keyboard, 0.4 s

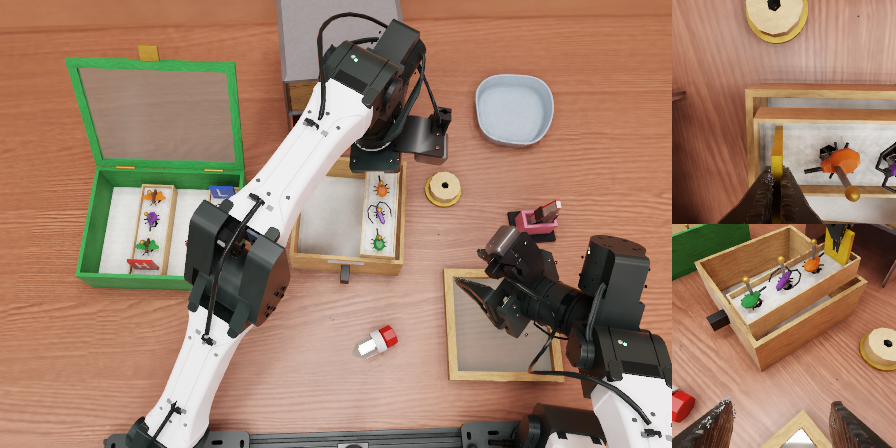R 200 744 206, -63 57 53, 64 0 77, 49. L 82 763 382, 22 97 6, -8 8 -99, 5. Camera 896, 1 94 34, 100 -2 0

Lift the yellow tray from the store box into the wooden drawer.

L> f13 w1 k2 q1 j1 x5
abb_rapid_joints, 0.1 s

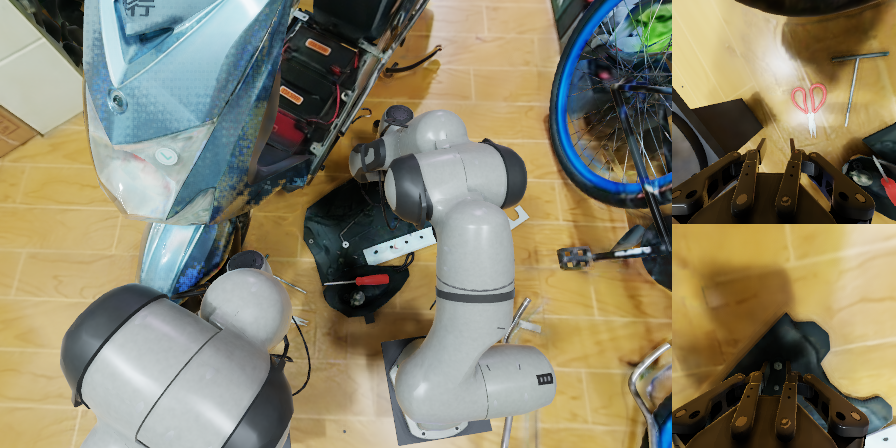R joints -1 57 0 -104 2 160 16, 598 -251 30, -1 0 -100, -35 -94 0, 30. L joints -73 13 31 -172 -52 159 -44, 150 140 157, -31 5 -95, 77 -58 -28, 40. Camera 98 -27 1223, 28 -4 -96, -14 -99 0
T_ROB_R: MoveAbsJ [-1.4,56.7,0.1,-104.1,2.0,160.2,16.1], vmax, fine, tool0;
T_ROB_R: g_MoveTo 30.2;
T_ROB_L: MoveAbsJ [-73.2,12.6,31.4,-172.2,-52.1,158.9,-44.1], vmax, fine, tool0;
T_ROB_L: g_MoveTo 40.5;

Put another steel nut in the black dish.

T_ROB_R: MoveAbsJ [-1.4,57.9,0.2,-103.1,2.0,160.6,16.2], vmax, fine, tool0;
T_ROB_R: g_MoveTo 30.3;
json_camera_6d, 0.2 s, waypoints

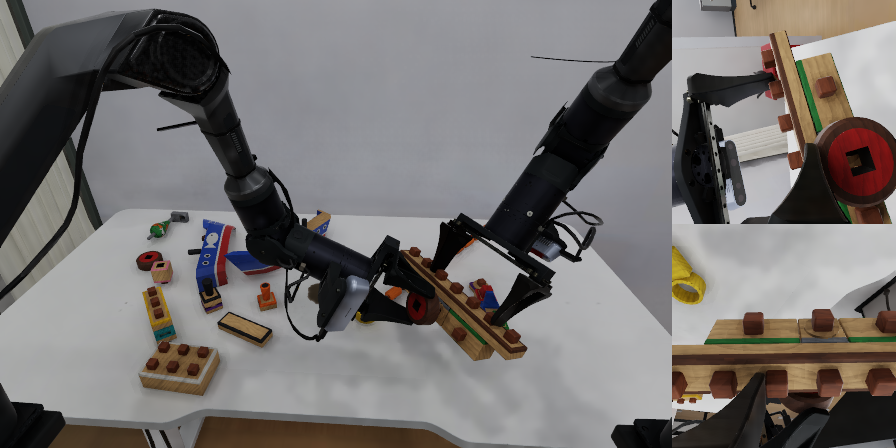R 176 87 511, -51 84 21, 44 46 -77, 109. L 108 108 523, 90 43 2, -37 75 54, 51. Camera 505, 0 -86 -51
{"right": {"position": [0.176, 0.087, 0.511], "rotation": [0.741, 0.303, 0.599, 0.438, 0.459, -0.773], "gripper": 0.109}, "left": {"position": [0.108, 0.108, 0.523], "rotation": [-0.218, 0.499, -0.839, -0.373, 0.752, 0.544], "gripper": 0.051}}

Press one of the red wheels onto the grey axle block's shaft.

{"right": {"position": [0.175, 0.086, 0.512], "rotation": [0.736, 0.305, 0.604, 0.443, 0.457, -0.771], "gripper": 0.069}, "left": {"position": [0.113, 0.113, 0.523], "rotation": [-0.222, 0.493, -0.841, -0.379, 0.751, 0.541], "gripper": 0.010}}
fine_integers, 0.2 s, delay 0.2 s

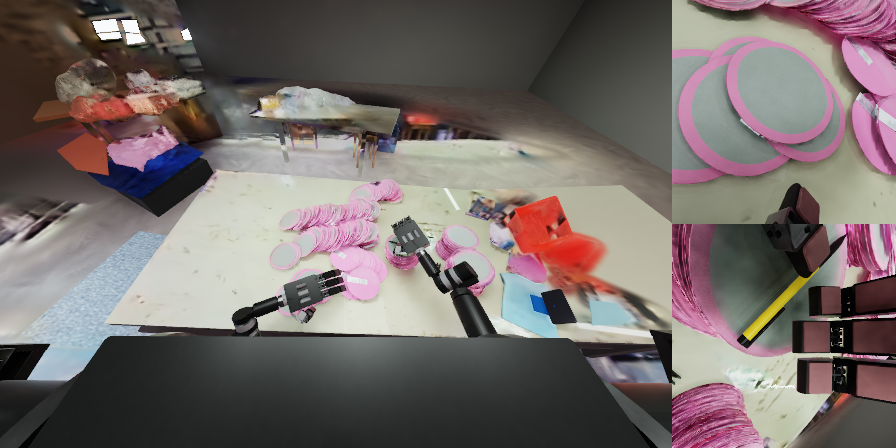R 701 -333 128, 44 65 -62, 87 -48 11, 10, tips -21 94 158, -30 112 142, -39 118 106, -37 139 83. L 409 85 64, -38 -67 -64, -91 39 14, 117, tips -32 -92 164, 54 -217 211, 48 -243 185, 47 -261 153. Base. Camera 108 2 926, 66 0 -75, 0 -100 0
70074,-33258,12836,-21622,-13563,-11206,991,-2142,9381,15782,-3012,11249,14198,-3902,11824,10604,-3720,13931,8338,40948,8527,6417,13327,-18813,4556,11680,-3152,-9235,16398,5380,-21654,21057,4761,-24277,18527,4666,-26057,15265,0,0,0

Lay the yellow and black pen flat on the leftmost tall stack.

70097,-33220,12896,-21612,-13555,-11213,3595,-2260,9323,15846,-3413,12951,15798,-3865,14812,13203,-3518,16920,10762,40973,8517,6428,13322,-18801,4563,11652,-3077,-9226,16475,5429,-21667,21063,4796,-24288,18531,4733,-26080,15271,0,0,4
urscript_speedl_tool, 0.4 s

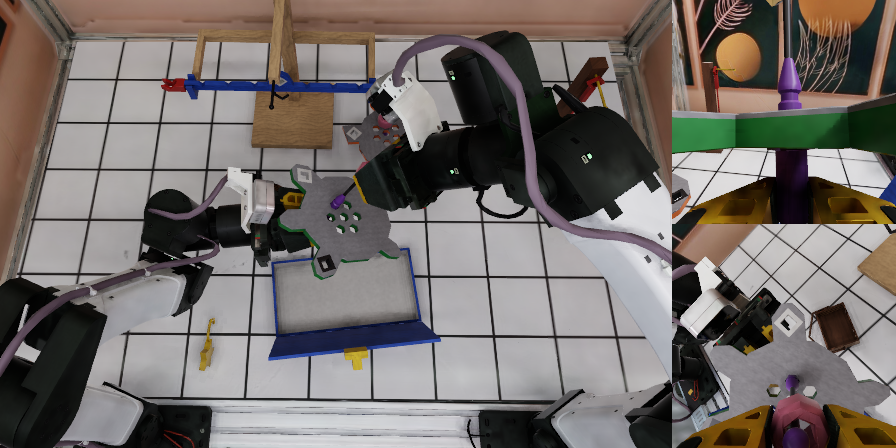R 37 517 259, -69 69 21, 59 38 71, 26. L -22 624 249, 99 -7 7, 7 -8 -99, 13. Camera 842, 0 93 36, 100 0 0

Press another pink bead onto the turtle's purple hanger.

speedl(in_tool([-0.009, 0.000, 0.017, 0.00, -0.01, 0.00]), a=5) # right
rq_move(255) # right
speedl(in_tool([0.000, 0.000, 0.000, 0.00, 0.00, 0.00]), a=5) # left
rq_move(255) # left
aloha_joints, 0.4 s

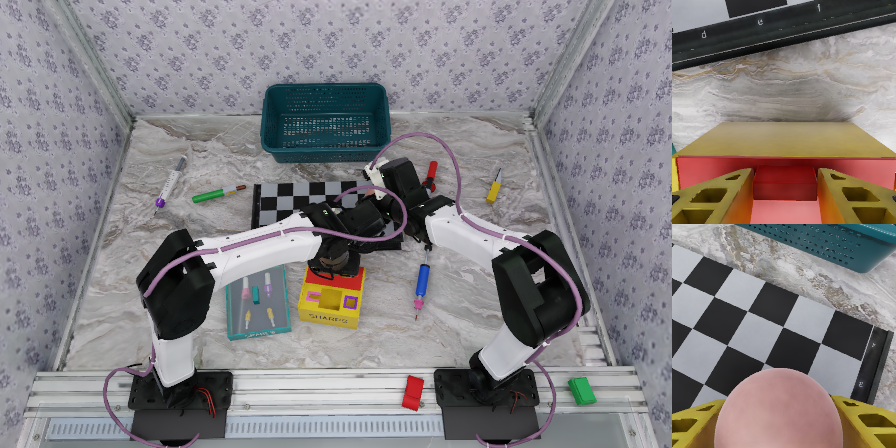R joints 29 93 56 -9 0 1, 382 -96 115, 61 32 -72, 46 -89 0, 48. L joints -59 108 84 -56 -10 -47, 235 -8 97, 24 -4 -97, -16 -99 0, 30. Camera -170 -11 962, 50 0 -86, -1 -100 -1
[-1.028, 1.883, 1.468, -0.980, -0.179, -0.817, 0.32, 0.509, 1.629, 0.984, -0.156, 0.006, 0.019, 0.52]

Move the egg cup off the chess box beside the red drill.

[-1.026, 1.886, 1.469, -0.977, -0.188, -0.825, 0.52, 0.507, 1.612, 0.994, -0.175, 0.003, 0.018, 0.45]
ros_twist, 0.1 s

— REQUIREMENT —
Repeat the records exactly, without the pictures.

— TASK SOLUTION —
keyboard, 0.4 s

R 200 744 206, -63 57 53, 64 0 77, 49. L 82 763 382, 22 97 6, -8 8 -99, 5. Camera 896, 1 94 34, 100 -2 0

Lift the yellow tray from the store box into the wooden drawer.

L> f13 w1 k2 q1 j1 x5
abb_rapid_joints, 0.1 s

R joints -1 57 0 -104 2 160 16, 598 -251 30, -1 0 -100, -35 -94 0, 30. L joints -73 13 31 -172 -52 159 -44, 150 140 157, -31 5 -95, 77 -58 -28, 40. Camera 98 -27 1223, 28 -4 -96, -14 -99 0
T_ROB_R: MoveAbsJ [-1.4,56.7,0.1,-104.1,2.0,160.2,16.1], vmax, fine, tool0;
T_ROB_R: g_MoveTo 30.2;
T_ROB_L: MoveAbsJ [-73.2,12.6,31.4,-172.2,-52.1,158.9,-44.1], vmax, fine, tool0;
T_ROB_L: g_MoveTo 40.5;

Put another steel nut in the black dish.

T_ROB_R: MoveAbsJ [-1.4,57.9,0.2,-103.1,2.0,160.6,16.2], vmax, fine, tool0;
T_ROB_R: g_MoveTo 30.3;
json_camera_6d, 0.2 s, waypoints

R 176 87 511, -51 84 21, 44 46 -77, 109. L 108 108 523, 90 43 2, -37 75 54, 51. Camera 505, 0 -86 -51
{"right": {"position": [0.176, 0.087, 0.511], "rotation": [0.741, 0.303, 0.599, 0.438, 0.459, -0.773], "gripper": 0.109}, "left": {"position": [0.108, 0.108, 0.523], "rotation": [-0.218, 0.499, -0.839, -0.373, 0.752, 0.544], "gripper": 0.051}}

Press one of the red wheels onto the grey axle block's shaft.

{"right": {"position": [0.175, 0.086, 0.512], "rotation": [0.736, 0.305, 0.604, 0.443, 0.457, -0.771], "gripper": 0.069}, "left": {"position": [0.113, 0.113, 0.523], "rotation": [-0.222, 0.493, -0.841, -0.379, 0.751, 0.541], "gripper": 0.010}}
fine_integers, 0.2 s, delay 0.2 s

R 701 -333 128, 44 65 -62, 87 -48 11, 10, tips -21 94 158, -30 112 142, -39 118 106, -37 139 83. L 409 85 64, -38 -67 -64, -91 39 14, 117, tips -32 -92 164, 54 -217 211, 48 -243 185, 47 -261 153. Base. Camera 108 2 926, 66 0 -75, 0 -100 0
70074,-33258,12836,-21622,-13563,-11206,991,-2142,9381,15782,-3012,11249,14198,-3902,11824,10604,-3720,13931,8338,40948,8527,6417,13327,-18813,4556,11680,-3152,-9235,16398,5380,-21654,21057,4761,-24277,18527,4666,-26057,15265,0,0,0

Lay the yellow and black pen flat on the leftmost tall stack.

70097,-33220,12896,-21612,-13555,-11213,3595,-2260,9323,15846,-3413,12951,15798,-3865,14812,13203,-3518,16920,10762,40973,8517,6428,13322,-18801,4563,11652,-3077,-9226,16475,5429,-21667,21063,4796,-24288,18531,4733,-26080,15271,0,0,4
urscript_speedl_tool, 0.4 s

R 37 517 259, -69 69 21, 59 38 71, 26. L -22 624 249, 99 -7 7, 7 -8 -99, 13. Camera 842, 0 93 36, 100 0 0

Press another pink bead onto the turtle's purple hanger.

speedl(in_tool([-0.009, 0.000, 0.017, 0.00, -0.01, 0.00]), a=5) # right
rq_move(255) # right
speedl(in_tool([0.000, 0.000, 0.000, 0.00, 0.00, 0.00]), a=5) # left
rq_move(255) # left
aloha_joints, 0.4 s

R joints 29 93 56 -9 0 1, 382 -96 115, 61 32 -72, 46 -89 0, 48. L joints -59 108 84 -56 -10 -47, 235 -8 97, 24 -4 -97, -16 -99 0, 30. Camera -170 -11 962, 50 0 -86, -1 -100 -1
[-1.028, 1.883, 1.468, -0.980, -0.179, -0.817, 0.32, 0.509, 1.629, 0.984, -0.156, 0.006, 0.019, 0.52]

Move the egg cup off the chess box beside the red drill.

[-1.026, 1.886, 1.469, -0.977, -0.188, -0.825, 0.52, 0.507, 1.612, 0.994, -0.175, 0.003, 0.018, 0.45]
ros_twist, 0.1 s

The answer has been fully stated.